Nicht im Wald, sondern in der Stadt findet man das Projekt TROPEZ. Zwar nicht in Südfrankreich verortet, so doch an einem durchaus sonnigen Platz: Seit 2017 wird im Sommerbad Humboldthain in Berlin unter dem Label internationale zeitgenössische Kunst präsentiert. Im und um das TROPEZ herum treffen die Badenden auf Skulpturen, Fotografien, Filme, Virtual-Reality-Installationen und digitale Kunstwerke. Initiiert wurde das ambitionierte Projekt, das auch einen Kiosk und ein online Programm umfasst, von der Kunsthistorikerin Nele Heinevetter. Es hat sich in Berlin ein treues Publikum erarbeitet. Man kann nur hoffen, dass im kommenden Sommer Kunst, Eis und Pommes wieder zusammentreffen können.

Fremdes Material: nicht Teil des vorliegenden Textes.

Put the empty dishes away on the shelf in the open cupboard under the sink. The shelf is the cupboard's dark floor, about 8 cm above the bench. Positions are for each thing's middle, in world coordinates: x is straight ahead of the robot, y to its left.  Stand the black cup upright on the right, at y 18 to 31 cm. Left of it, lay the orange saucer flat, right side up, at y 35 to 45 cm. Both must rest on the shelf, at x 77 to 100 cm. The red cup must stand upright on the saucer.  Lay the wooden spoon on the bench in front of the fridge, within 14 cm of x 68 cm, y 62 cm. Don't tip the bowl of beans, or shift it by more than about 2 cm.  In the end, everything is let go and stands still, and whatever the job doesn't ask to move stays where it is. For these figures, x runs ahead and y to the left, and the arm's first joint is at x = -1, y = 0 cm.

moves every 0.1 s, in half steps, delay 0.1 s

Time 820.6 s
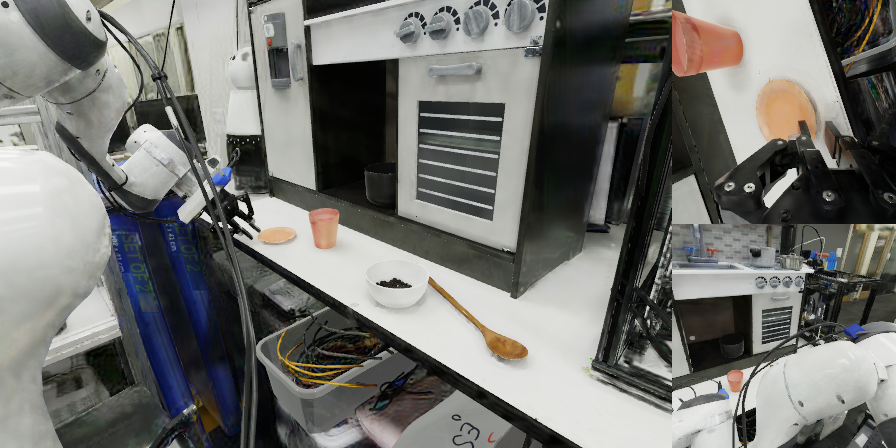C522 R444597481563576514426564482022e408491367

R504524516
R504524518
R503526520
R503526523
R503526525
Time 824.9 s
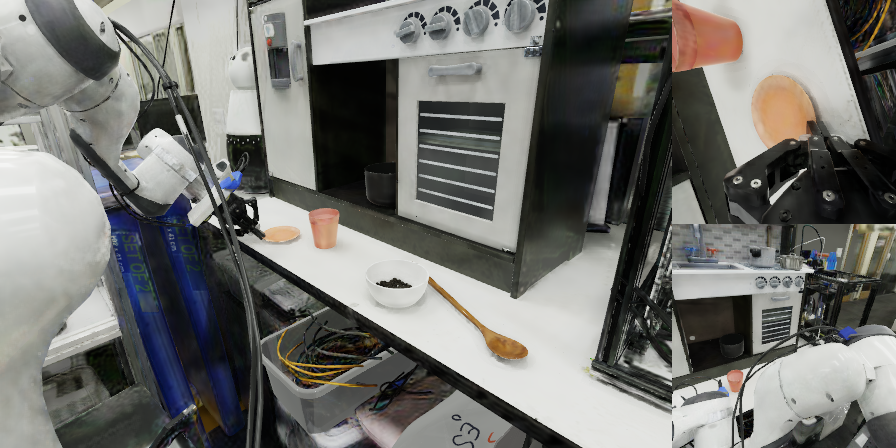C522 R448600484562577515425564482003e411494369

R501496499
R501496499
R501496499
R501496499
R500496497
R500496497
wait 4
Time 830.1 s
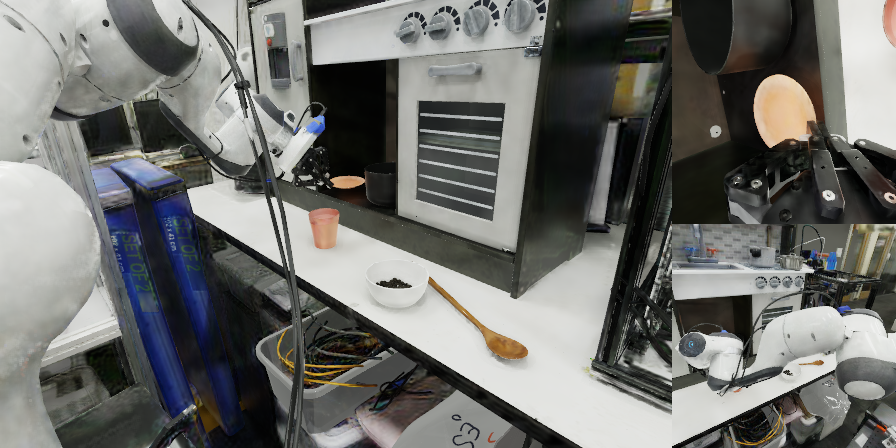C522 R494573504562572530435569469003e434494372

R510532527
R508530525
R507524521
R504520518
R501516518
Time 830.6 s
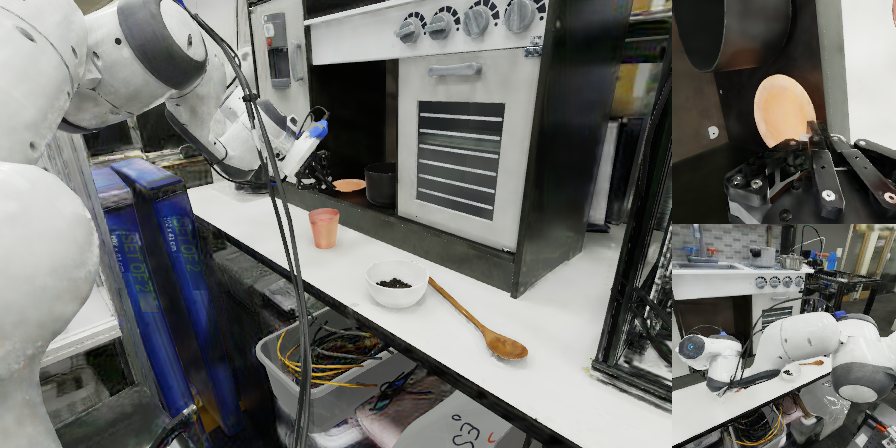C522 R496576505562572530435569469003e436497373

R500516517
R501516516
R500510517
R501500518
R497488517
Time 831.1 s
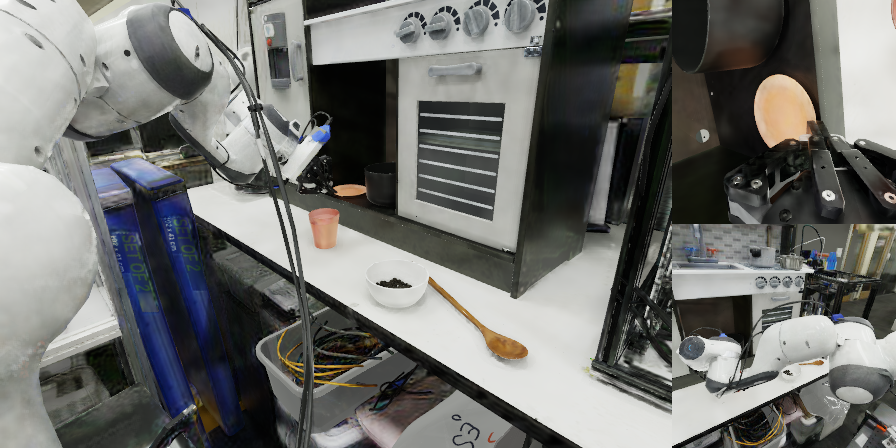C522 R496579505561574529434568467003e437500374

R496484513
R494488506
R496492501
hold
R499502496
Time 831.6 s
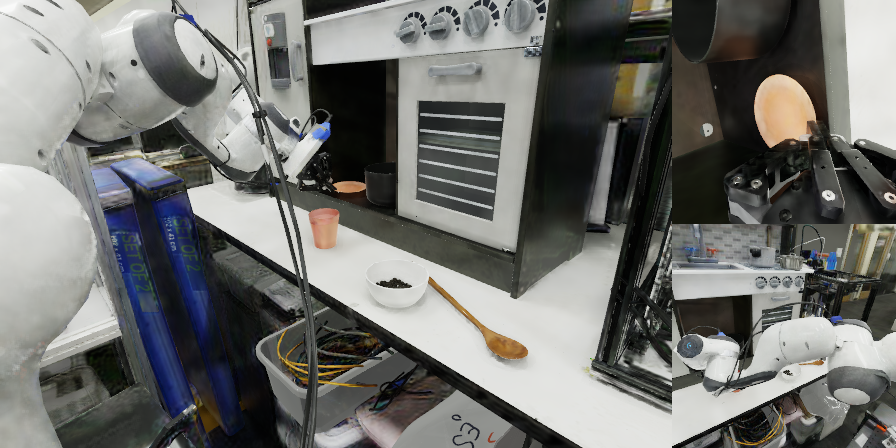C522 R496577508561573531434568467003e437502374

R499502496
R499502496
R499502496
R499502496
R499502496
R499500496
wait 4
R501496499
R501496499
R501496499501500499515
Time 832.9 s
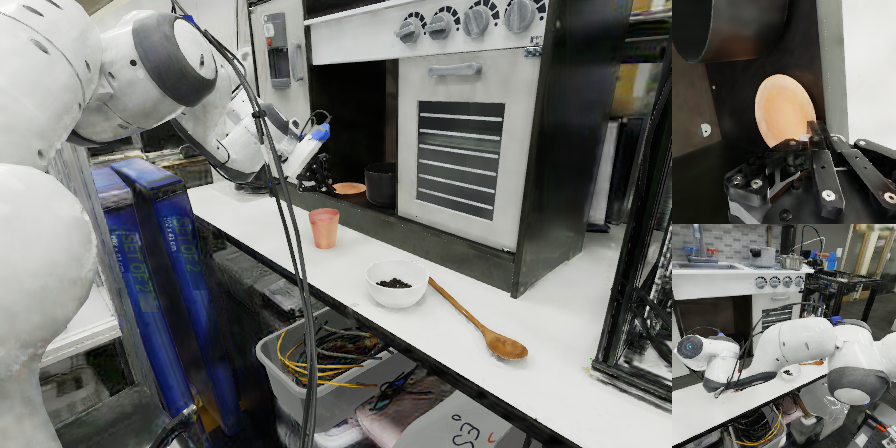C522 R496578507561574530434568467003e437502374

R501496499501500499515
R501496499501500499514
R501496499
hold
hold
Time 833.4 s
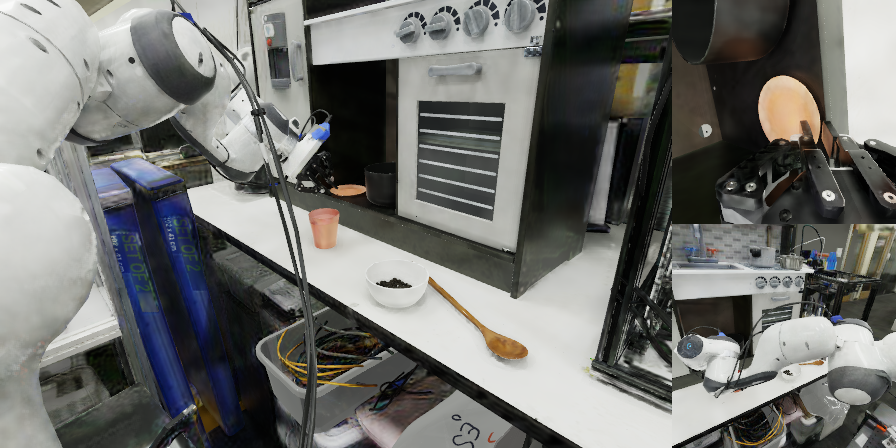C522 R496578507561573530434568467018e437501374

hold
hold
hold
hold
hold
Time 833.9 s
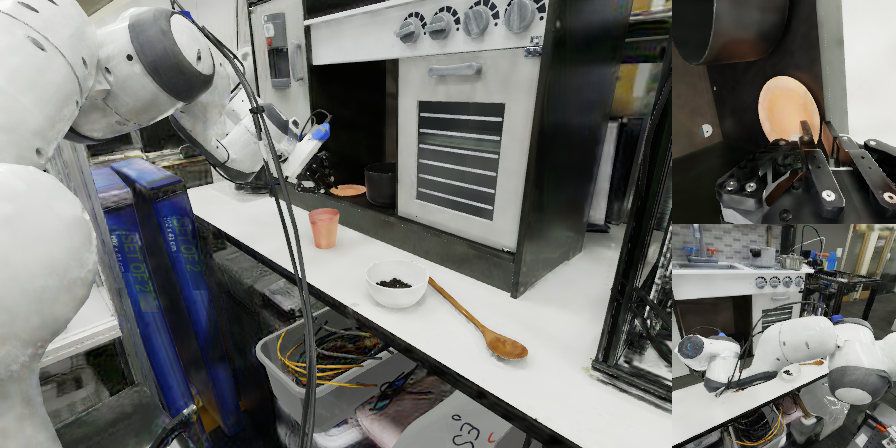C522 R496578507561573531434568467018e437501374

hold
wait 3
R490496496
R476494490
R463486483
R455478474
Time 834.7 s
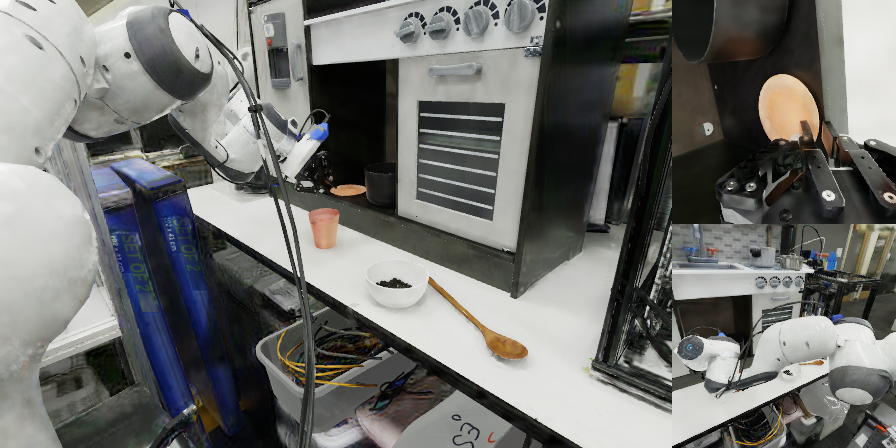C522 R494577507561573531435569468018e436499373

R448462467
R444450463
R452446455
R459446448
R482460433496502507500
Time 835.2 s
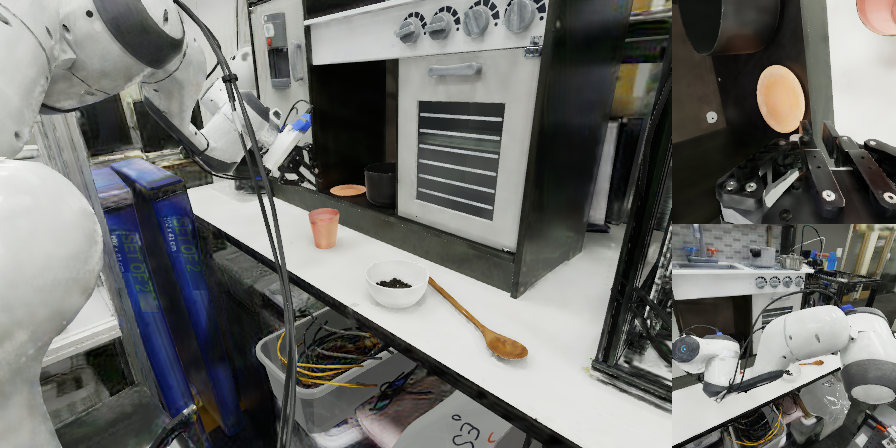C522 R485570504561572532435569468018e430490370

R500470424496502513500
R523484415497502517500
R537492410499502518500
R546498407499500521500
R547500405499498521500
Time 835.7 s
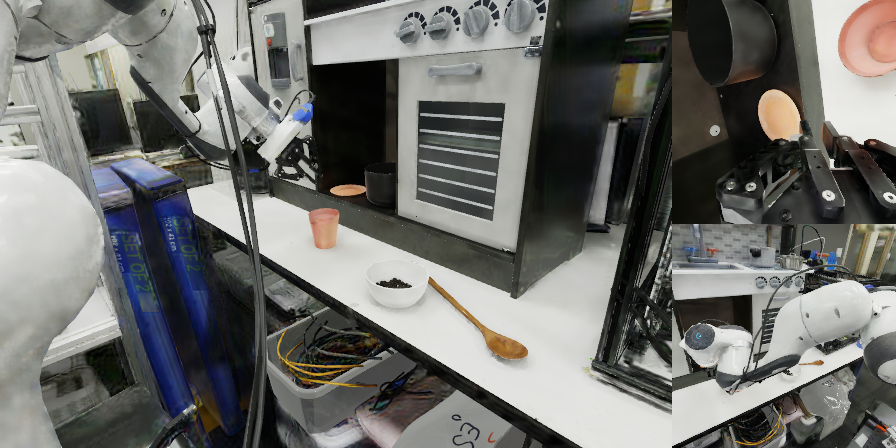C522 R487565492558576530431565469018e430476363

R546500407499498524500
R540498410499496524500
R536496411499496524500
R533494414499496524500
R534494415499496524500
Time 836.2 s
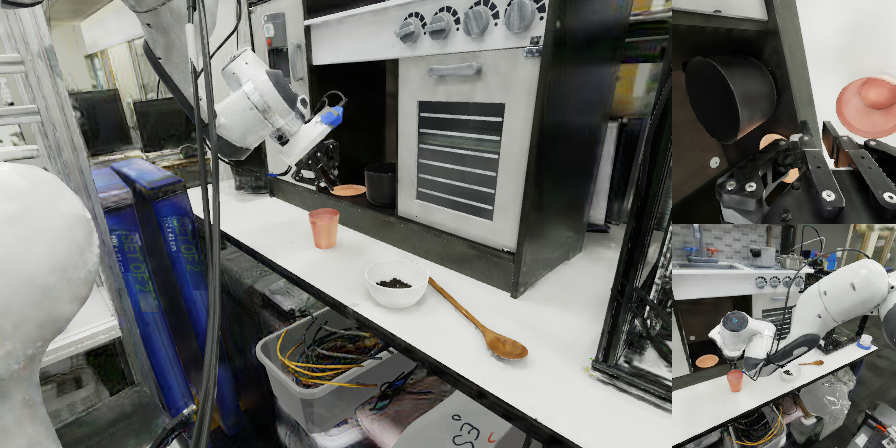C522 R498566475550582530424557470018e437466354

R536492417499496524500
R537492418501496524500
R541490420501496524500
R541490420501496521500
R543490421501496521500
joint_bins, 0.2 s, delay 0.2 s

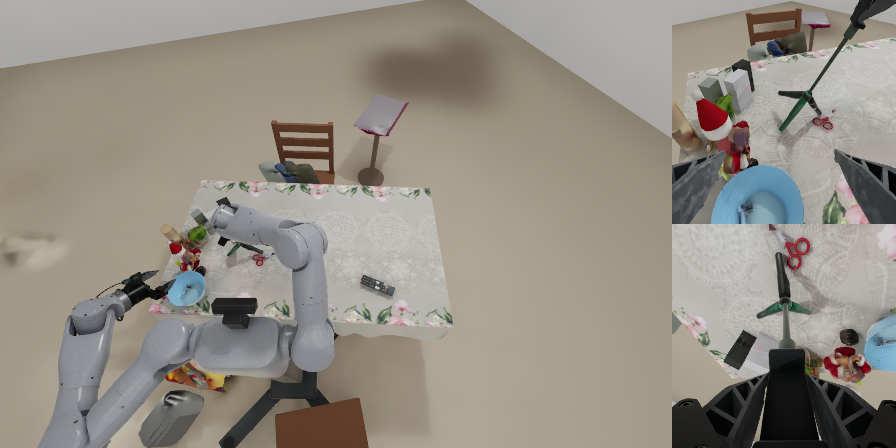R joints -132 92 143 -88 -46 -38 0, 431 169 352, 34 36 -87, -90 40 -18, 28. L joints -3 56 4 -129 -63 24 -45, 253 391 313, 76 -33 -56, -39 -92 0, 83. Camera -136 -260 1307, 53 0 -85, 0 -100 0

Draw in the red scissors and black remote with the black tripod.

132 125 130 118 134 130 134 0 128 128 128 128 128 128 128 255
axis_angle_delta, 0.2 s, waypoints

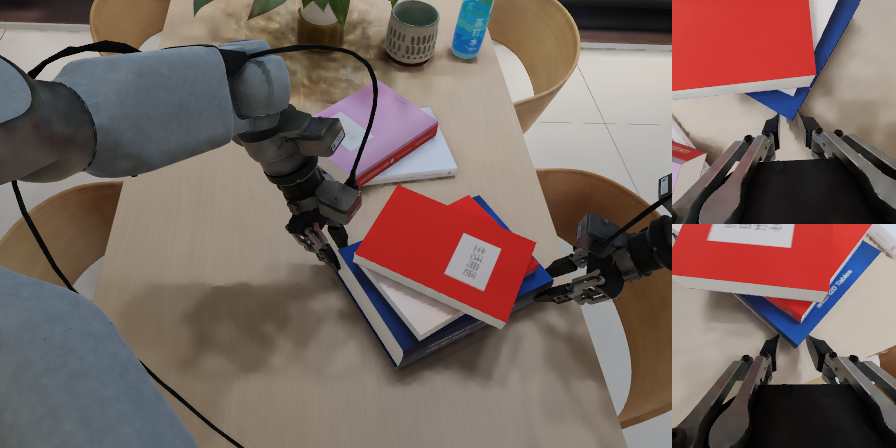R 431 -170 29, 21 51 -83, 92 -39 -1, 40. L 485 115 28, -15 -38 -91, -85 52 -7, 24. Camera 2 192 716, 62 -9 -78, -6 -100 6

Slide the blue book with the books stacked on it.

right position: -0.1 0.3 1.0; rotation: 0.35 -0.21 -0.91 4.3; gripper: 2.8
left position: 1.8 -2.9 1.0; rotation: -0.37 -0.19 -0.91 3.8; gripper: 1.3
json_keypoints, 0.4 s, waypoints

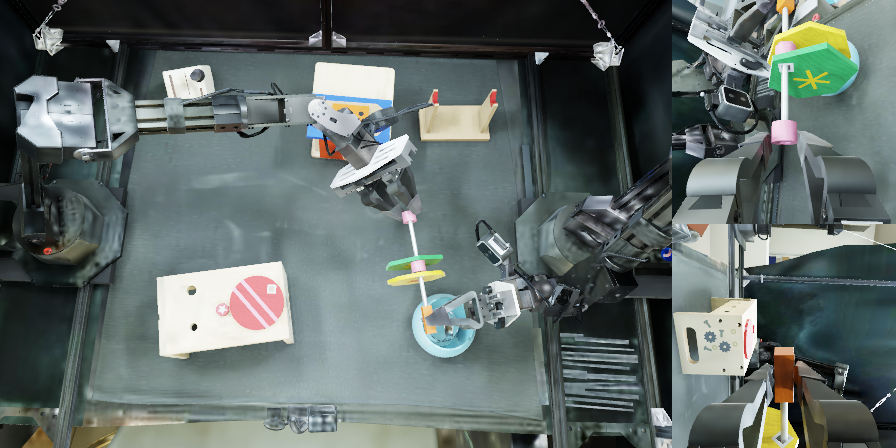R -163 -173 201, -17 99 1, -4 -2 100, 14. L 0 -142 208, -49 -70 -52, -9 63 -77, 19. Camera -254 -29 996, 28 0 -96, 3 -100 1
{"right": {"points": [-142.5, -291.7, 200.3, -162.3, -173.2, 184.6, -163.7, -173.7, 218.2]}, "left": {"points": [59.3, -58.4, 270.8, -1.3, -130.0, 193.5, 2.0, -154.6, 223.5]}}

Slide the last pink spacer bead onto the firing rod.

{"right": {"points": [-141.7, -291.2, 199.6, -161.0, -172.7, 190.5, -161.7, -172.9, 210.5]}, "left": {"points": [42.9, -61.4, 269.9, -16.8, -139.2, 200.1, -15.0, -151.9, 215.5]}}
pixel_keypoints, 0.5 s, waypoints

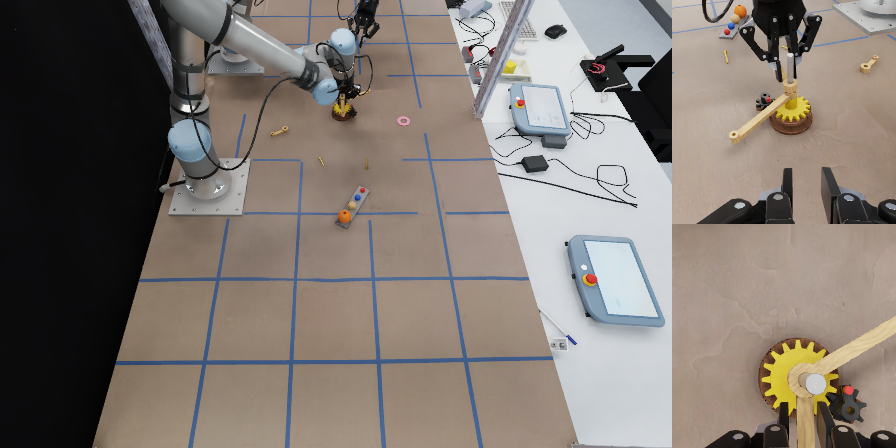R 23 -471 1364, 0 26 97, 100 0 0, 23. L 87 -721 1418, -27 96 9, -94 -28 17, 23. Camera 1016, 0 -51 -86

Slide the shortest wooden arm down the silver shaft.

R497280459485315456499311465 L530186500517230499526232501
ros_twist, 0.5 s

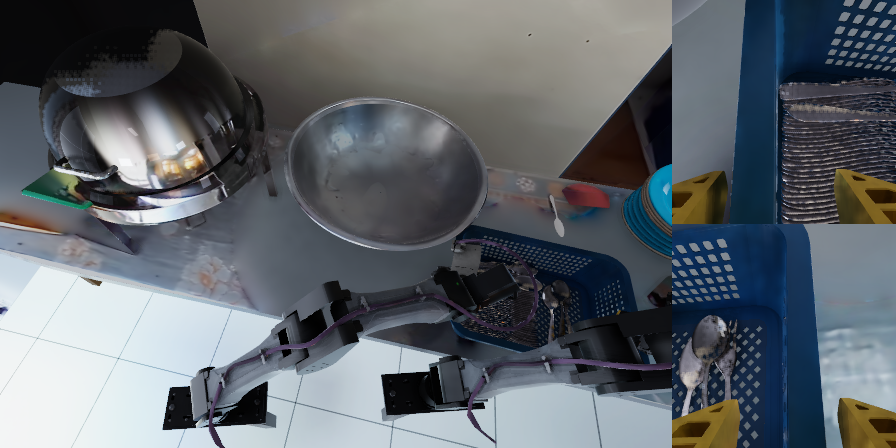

Zeitgenössische Kunst funktioniert auch außerhalb der klassischen Räume und Strukturen des Betriebs. Sie kann sogar, wenn sie sich darauf einlässt, von ungewöhnlichen Orten der Präsentation profitieren. Diese Orte können jedoch nur in engmaschigen Netzwerken aufblühen, die es ermöglichen, Sichtbarkeit für eher obskure Konzepte zu generieren. Durch aktiven Austausch der Künstler*innen und Kuratoren, Offenheit und das kluge Nutzen sozialer Medien finden die Projekte ihr Publikum, off- wie online. Das kann, neben den niedrigen Kosten und der Flexibilität, auch nach der Pandemie nur von Vorteil sein.